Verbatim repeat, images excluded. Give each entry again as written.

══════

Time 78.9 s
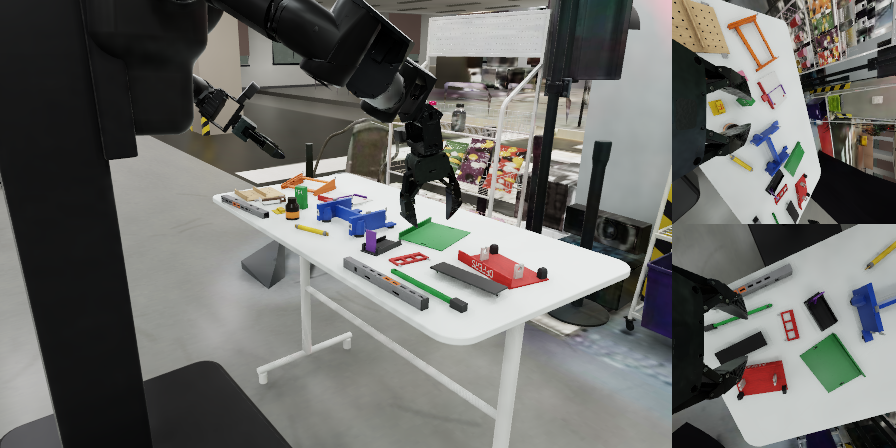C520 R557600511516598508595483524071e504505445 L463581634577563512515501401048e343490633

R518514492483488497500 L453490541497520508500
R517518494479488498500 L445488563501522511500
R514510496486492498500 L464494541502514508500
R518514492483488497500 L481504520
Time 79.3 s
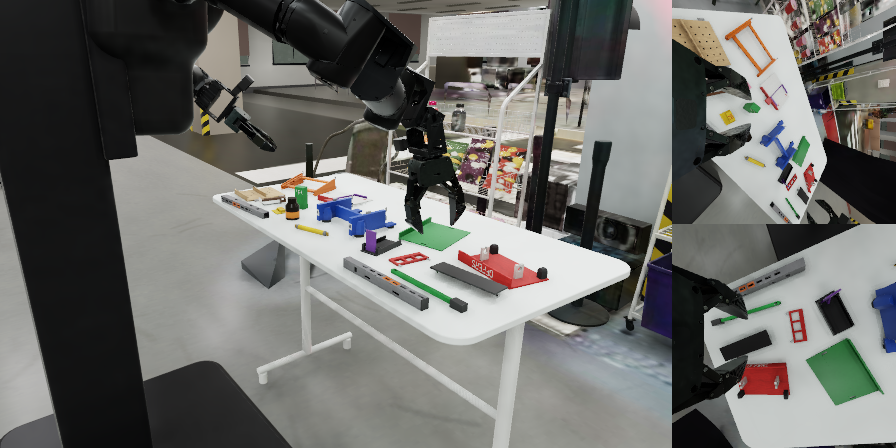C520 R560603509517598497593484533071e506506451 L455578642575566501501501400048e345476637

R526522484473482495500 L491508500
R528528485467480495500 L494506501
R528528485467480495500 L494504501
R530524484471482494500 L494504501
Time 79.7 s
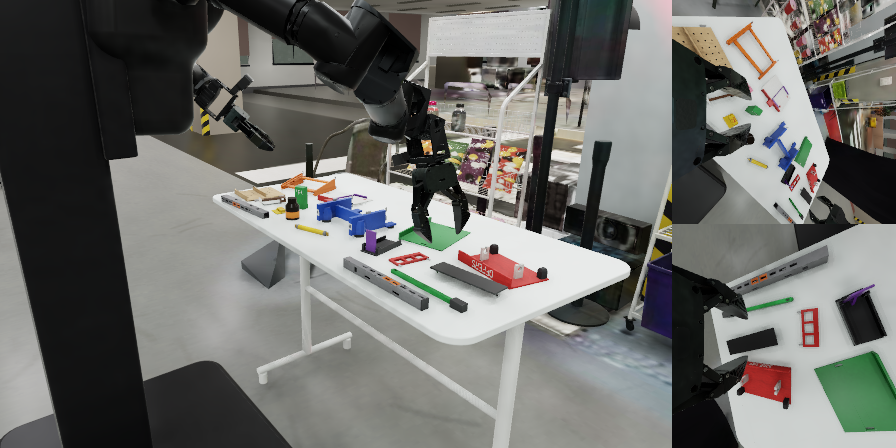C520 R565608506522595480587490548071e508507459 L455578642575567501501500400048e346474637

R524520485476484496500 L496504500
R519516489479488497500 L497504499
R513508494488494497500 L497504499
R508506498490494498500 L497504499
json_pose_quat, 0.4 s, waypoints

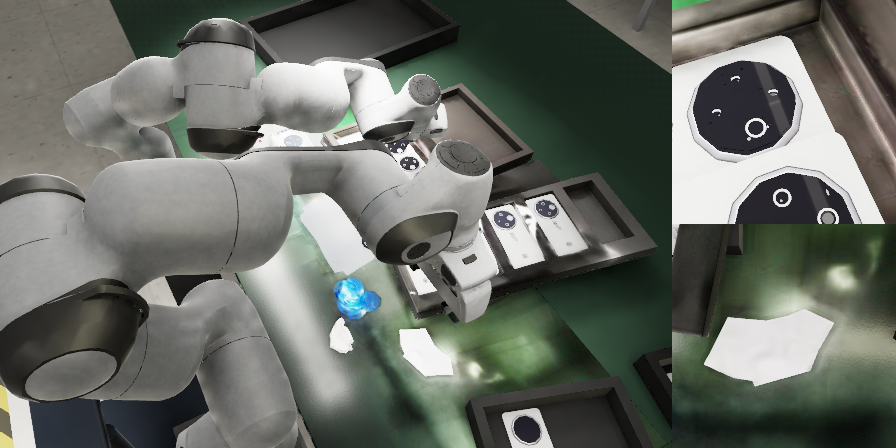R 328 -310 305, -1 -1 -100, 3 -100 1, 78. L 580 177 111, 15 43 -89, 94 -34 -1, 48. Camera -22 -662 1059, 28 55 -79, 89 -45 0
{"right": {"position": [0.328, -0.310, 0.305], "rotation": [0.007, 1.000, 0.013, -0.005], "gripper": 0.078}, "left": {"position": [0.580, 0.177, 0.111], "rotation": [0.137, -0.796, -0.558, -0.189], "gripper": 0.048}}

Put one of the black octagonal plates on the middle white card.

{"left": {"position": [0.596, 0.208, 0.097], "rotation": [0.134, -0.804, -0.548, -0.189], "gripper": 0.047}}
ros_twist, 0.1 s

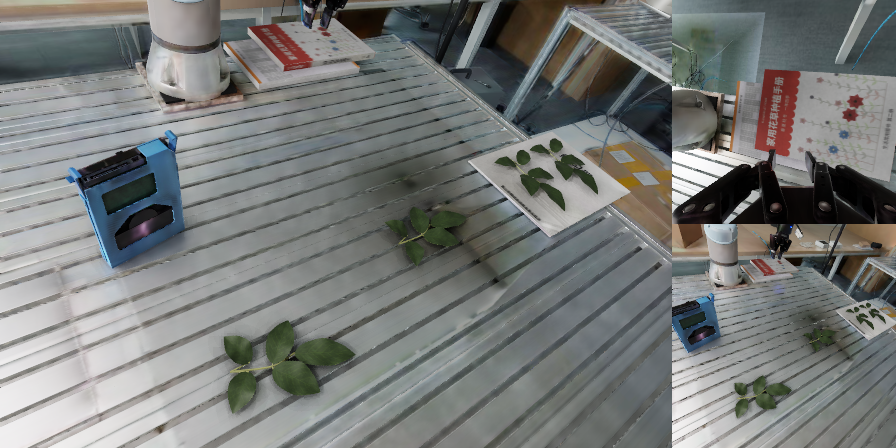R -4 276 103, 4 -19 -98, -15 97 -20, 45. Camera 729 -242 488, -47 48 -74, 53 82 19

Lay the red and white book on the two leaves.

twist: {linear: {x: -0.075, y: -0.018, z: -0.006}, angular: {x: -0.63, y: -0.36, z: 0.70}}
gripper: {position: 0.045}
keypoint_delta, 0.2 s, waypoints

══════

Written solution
Time 78.9 s
C520 R557600511516598508595483524071e504505445 L463581634577563512515501401048e343490633

R518514492483488497500 L453490541497520508500
R517518494479488498500 L445488563501522511500
R514510496486492498500 L464494541502514508500
R518514492483488497500 L481504520
Time 79.3 s
C520 R560603509517598497593484533071e506506451 L455578642575566501501501400048e345476637

R526522484473482495500 L491508500
R528528485467480495500 L494506501
R528528485467480495500 L494504501
R530524484471482494500 L494504501
Time 79.7 s
C520 R565608506522595480587490548071e508507459 L455578642575567501501500400048e346474637

R524520485476484496500 L496504500
R519516489479488497500 L497504499
R513508494488494497500 L497504499
R508506498490494498500 L497504499
json_pose_quat, 0.4 s, waypoints

R 328 -310 305, -1 -1 -100, 3 -100 1, 78. L 580 177 111, 15 43 -89, 94 -34 -1, 48. Camera -22 -662 1059, 28 55 -79, 89 -45 0
{"right": {"position": [0.328, -0.310, 0.305], "rotation": [0.007, 1.000, 0.013, -0.005], "gripper": 0.078}, "left": {"position": [0.580, 0.177, 0.111], "rotation": [0.137, -0.796, -0.558, -0.189], "gripper": 0.048}}

Put one of the black octagonal plates on the middle white card.

{"left": {"position": [0.596, 0.208, 0.097], "rotation": [0.134, -0.804, -0.548, -0.189], "gripper": 0.047}}
ros_twist, 0.1 s

R -4 276 103, 4 -19 -98, -15 97 -20, 45. Camera 729 -242 488, -47 48 -74, 53 82 19

Lay the red and white book on the two leaves.

twist: {linear: {x: -0.075, y: -0.018, z: -0.006}, angular: {x: -0.63, y: -0.36, z: 0.70}}
gripper: {position: 0.045}
keypoint_delta, 0.2 s, waypoints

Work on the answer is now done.